Моя любовь, увы, живет на дне колодца. Я говорю «увы», но тоска это или надежда? Я не знаю. Как не знаю и того, почему она никогда не показывается мне. Но, в конце концов, это не так уж важно. В отличие от меня, моя любовь, несомненно, существует. И я –  такой, какой есть, или такой, какого нет – не желаю тревожить ее среди ее дел. Я из последних сил уговариваю себя не приходить сюда чаще, чем следует, потому что меньше всего я хотел бы досадить ей. Я никогда не смею заглянуть к ней, в ее глубину, чтобы ни в коем случае не смутить ее. Но зато я позволяю себе тихо-тихо подкрадываться и прикладывать ухо к стенке колодца. Я слышу ее дыхание, и это очень приятно, как утренний туман на ощупь.
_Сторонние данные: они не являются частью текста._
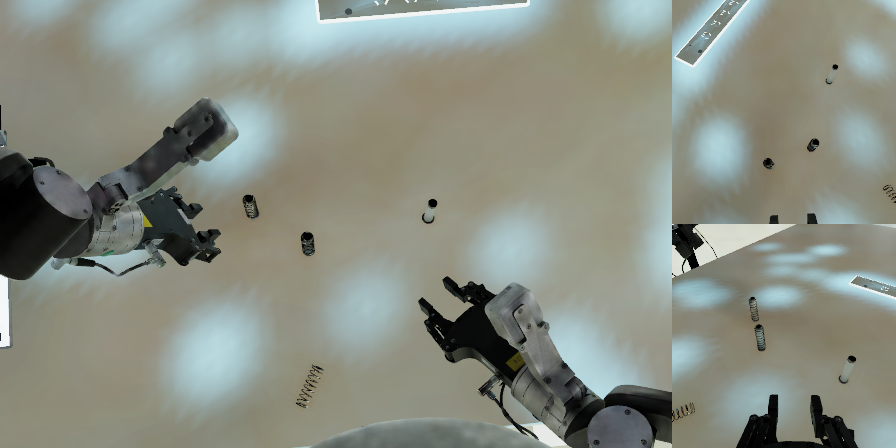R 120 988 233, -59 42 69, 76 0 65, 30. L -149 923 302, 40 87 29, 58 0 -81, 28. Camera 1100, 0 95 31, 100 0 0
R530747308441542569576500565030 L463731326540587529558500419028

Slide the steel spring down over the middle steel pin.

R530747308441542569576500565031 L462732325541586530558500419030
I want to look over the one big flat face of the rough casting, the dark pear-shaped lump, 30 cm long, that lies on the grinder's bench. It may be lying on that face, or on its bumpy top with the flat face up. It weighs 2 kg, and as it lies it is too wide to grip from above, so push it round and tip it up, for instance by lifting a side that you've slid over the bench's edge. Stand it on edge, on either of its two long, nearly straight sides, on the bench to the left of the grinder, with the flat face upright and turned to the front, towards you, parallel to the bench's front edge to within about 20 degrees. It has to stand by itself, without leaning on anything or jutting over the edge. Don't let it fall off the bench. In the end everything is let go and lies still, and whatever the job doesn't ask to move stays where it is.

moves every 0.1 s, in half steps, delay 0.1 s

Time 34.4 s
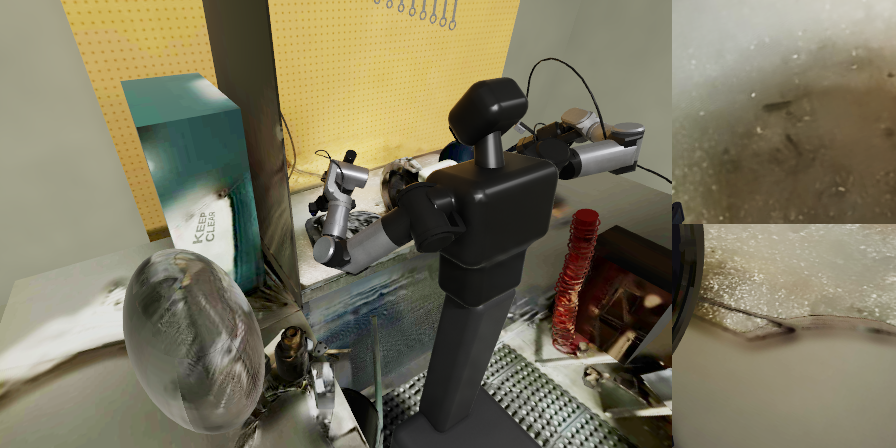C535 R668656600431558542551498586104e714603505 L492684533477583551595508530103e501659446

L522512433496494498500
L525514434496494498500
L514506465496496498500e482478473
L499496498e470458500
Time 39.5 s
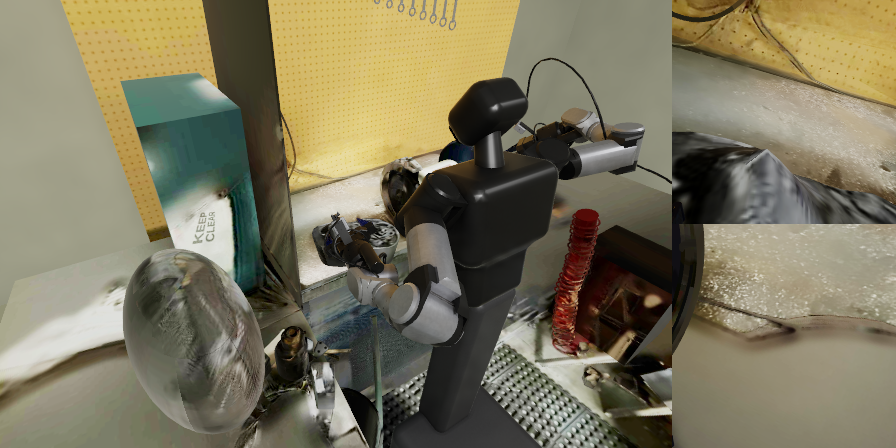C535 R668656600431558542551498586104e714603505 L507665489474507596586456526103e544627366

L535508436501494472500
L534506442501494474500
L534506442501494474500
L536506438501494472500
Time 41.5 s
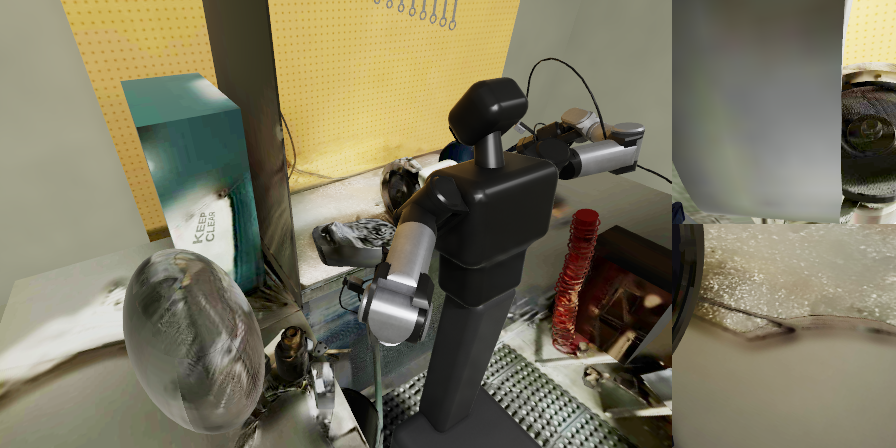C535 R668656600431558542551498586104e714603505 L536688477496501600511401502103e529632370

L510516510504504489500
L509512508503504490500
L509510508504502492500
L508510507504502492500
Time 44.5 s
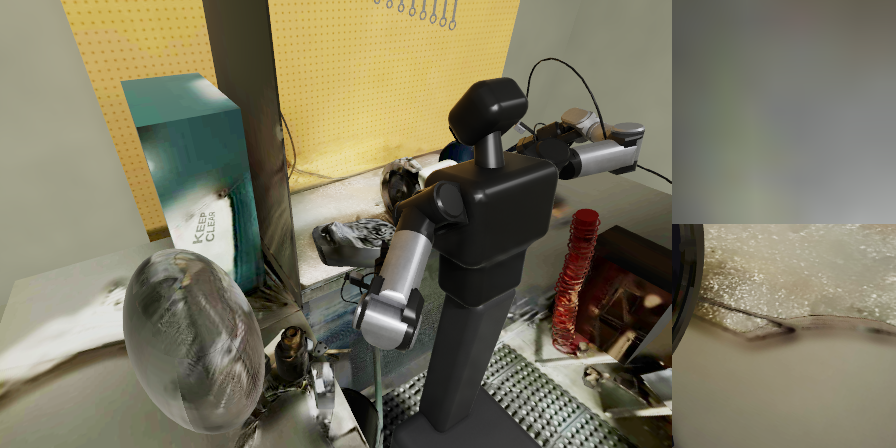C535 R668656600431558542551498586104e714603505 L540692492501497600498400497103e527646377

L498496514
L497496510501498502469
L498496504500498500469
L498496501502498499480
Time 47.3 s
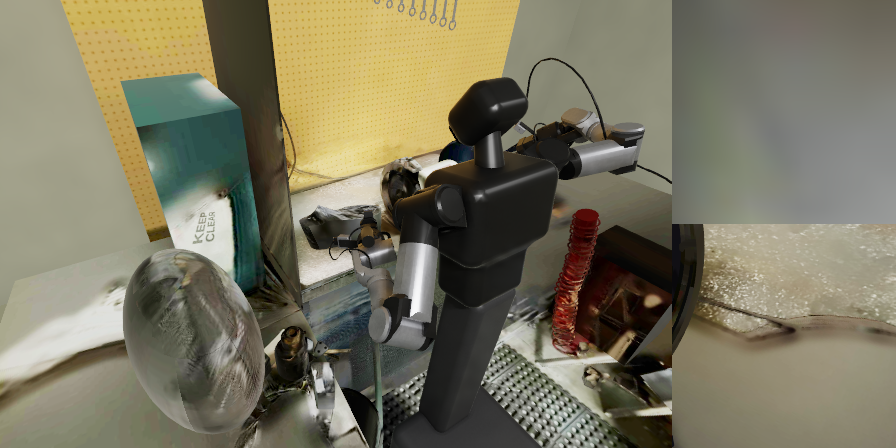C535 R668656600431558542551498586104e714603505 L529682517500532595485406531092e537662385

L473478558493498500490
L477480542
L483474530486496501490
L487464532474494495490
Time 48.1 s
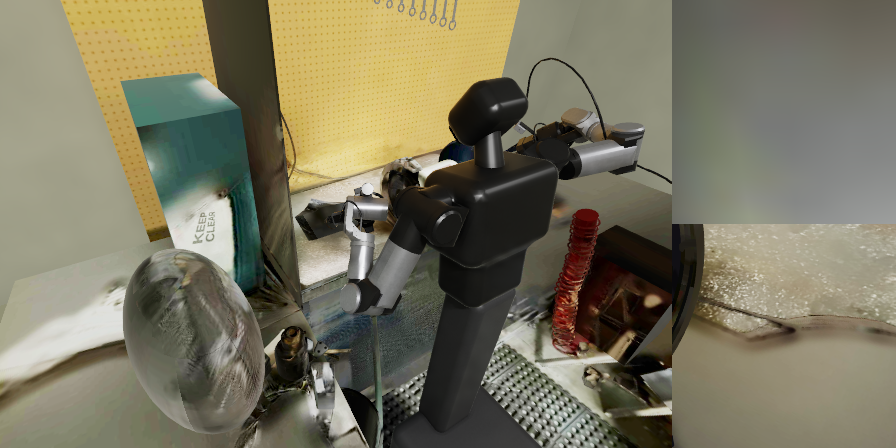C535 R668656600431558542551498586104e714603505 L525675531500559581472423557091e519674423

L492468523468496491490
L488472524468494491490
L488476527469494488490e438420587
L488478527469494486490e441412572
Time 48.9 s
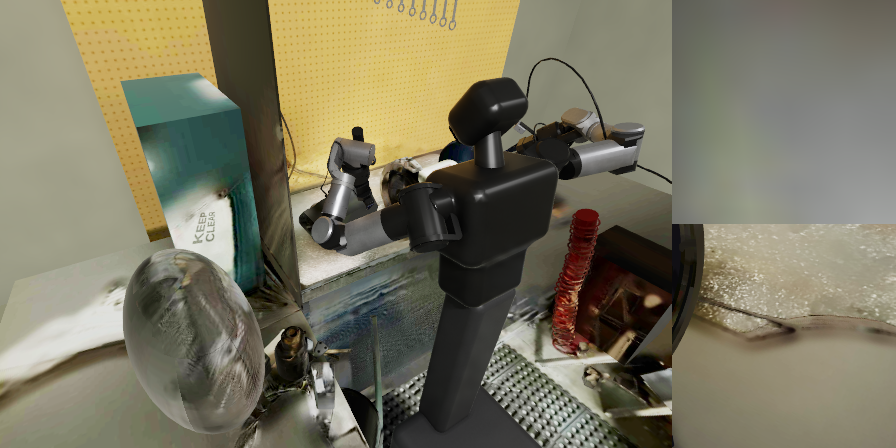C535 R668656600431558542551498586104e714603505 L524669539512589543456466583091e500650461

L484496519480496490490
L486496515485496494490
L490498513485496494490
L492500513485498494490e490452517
Весь мой дом по странной случайности завален четырехлистным клевером, не только на чердаке или в кладовой, но даже в главной комнате его целый ворох. Куда мне столько? Мне незачем. Поэтому я рад дарить его каждому встречному, счастье встречного – мое счастье, хотя меня никогда не было и не будет; счастье встречного –  это как температура воздуха, которую можно чувствовать телом. По ночам мне трудно заснуть, и я гляжу в окно, представляя себя на дне того колодца. Хотя разве это представишь? Никогда не получается вообразить так, как следует. Из-за этого я тоже тоскую.
Почему мне попадается только четырехлистный клевер? Я не знаю. Я и бросил бы собирать его, только это, увы, невозможно. Если мне незачем будет приходить на ту поляну с колодцем, кажется, я очень расстроюсь. Поэтому пока что у меня нет сил придумывать что-то еще. Всё, как оно есть, – достаточно здорово для меня, которого, как такового, нет и, может, никогда не будет.